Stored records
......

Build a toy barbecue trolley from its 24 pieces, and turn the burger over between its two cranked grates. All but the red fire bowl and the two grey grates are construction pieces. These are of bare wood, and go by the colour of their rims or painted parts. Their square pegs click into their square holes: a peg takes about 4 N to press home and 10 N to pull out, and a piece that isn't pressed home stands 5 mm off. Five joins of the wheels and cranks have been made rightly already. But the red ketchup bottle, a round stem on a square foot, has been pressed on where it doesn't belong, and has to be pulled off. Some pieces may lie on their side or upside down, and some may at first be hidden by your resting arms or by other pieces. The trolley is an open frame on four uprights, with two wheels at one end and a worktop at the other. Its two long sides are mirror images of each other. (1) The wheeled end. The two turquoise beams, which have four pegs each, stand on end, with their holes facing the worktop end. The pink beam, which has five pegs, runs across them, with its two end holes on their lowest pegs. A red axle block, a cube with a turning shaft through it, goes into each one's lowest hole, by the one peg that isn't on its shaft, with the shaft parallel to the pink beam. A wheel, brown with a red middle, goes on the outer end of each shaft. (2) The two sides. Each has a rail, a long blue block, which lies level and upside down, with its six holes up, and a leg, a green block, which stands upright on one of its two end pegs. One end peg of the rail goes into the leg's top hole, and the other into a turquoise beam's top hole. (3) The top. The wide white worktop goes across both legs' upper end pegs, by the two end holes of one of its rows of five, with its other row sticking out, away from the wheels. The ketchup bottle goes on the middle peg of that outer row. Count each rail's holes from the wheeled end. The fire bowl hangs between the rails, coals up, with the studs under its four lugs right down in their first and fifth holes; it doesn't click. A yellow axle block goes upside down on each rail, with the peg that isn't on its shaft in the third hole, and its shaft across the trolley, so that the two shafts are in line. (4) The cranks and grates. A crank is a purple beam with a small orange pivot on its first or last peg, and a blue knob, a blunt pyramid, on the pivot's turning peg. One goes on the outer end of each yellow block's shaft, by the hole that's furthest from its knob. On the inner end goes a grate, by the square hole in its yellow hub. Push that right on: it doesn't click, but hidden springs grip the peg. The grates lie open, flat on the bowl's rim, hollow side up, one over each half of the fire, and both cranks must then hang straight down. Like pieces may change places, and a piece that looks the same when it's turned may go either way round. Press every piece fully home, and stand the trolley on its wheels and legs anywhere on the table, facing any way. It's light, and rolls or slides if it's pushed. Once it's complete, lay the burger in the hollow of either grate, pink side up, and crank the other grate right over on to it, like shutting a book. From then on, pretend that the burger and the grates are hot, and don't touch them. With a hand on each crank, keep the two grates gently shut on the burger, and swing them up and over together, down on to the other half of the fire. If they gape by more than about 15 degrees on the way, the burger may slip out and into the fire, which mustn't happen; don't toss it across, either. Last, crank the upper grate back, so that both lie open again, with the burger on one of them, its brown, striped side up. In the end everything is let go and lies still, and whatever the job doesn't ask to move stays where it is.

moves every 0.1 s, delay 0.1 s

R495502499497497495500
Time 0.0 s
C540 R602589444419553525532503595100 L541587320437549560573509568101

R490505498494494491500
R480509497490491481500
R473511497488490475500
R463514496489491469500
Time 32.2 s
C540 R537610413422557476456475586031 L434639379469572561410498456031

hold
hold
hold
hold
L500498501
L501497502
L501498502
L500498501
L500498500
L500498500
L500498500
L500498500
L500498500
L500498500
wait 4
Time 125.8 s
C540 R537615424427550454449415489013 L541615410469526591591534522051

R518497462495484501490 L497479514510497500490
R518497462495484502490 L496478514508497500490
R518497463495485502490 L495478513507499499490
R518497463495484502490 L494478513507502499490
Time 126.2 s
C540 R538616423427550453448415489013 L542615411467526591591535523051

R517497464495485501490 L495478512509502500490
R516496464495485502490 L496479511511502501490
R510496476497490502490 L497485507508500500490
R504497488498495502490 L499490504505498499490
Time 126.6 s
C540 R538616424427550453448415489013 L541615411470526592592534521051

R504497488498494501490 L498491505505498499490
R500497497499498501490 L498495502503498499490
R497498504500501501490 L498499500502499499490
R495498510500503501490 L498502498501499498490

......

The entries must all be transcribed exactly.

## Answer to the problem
Build a toy barbecue trolley from its 24 pieces, and turn the burger over between its two cranked grates. All but the red fire bowl and the two grey grates are construction pieces. These are of bare wood, and go by the colour of their rims or painted parts. Their square pegs click into their square holes: a peg takes about 4 N to press home and 10 N to pull out, and a piece that isn't pressed home stands 5 mm off. Five joins of the wheels and cranks have been made rightly already. But the red ketchup bottle, a round stem on a square foot, has been pressed on where it doesn't belong, and has to be pulled off. Some pieces may lie on their side or upside down, and some may at first be hidden by your resting arms or by other pieces. The trolley is an open frame on four uprights, with two wheels at one end and a worktop at the other. Its two long sides are mirror images of each other. (1) The wheeled end. The two turquoise beams, which have four pegs each, stand on end, with their holes facing the worktop end. The pink beam, which has five pegs, runs across them, with its two end holes on their lowest pegs. A red axle block, a cube with a turning shaft through it, goes into each one's lowest hole, by the one peg that isn't on its shaft, with the shaft parallel to the pink beam. A wheel, brown with a red middle, goes on the outer end of each shaft. (2) The two sides. Each has a rail, a long blue block, which lies level and upside down, with its six holes up, and a leg, a green block, which stands upright on one of its two end pegs. One end peg of the rail goes into the leg's top hole, and the other into a turquoise beam's top hole. (3) The top. The wide white worktop goes across both legs' upper end pegs, by the two end holes of one of its rows of five, with its other row sticking out, away from the wheels. The ketchup bottle goes on the middle peg of that outer row. Count each rail's holes from the wheeled end. The fire bowl hangs between the rails, coals up, with the studs under its four lugs right down in their first and fifth holes; it doesn't click. A yellow axle block goes upside down on each rail, with the peg that isn't on its shaft in the third hole, and its shaft across the trolley, so that the two shafts are in line. (4) The cranks and grates. A crank is a purple beam with a small orange pivot on its first or last peg, and a blue knob, a blunt pyramid, on the pivot's turning peg. One goes on the outer end of each yellow block's shaft, by the hole that's furthest from its knob. On the inner end goes a grate, by the square hole in its yellow hub. Push that right on: it doesn't click, but hidden springs grip the peg. The grates lie open, flat on the bowl's rim, hollow side up, one over each half of the fire, and both cranks must then hang straight down. Like pieces may change places, and a piece that looks the same when it's turned may go either way round. Press every piece fully home, and stand the trolley on its wheels and legs anywhere on the table, facing any way. It's light, and rolls or slides if it's pushed. Once it's complete, lay the burger in the hollow of either grate, pink side up, and crank the other grate right over on to it, like shutting a book. From then on, pretend that the burger and the grates are hot, and don't touch them. With a hand on each crank, keep the two grates gently shut on the burger, and swing them up and over together, down on to the other half of the fire. If they gape by more than about 15 degrees on the way, the burger may slip out and into the fire, which mustn't happen; don't toss it across, either. Last, crank the upper grate back, so that both lie open again, with the burger on one of them, its brown, striped side up. In the end everything is let go and lies still, and whatever the job doesn't ask to move stays where it is.

moves every 0.1 s, delay 0.1 s

R495502499497497495500
Time 0.0 s
C540 R602589444419553525532503595100 L541587320437549560573509568101

R490505498494494491500
R480509497490491481500
R473511497488490475500
R463514496489491469500
Time 32.2 s
C540 R537610413422557476456475586031 L434639379469572561410498456031

hold
hold
hold
hold
L500498501
L501497502
L501498502
L500498501
L500498500
L500498500
L500498500
L500498500
L500498500
L500498500
wait 4
Time 125.8 s
C540 R537615424427550454449415489013 L541615410469526591591534522051

R518497462495484501490 L497479514510497500490
R518497462495484502490 L496478514508497500490
R518497463495485502490 L495478513507499499490
R518497463495484502490 L494478513507502499490
Time 126.2 s
C540 R538616423427550453448415489013 L542615411467526591591535523051

R517497464495485501490 L495478512509502500490
R516496464495485502490 L496479511511502501490
R510496476497490502490 L497485507508500500490
R504497488498495502490 L499490504505498499490
Time 126.6 s
C540 R538616424427550453448415489013 L541615411470526592592534521051

R504497488498494501490 L498491505505498499490
R500497497499498501490 L498495502503498499490
R497498504500501501490 L498499500502499499490
R495498510500503501490 L498502498501499498490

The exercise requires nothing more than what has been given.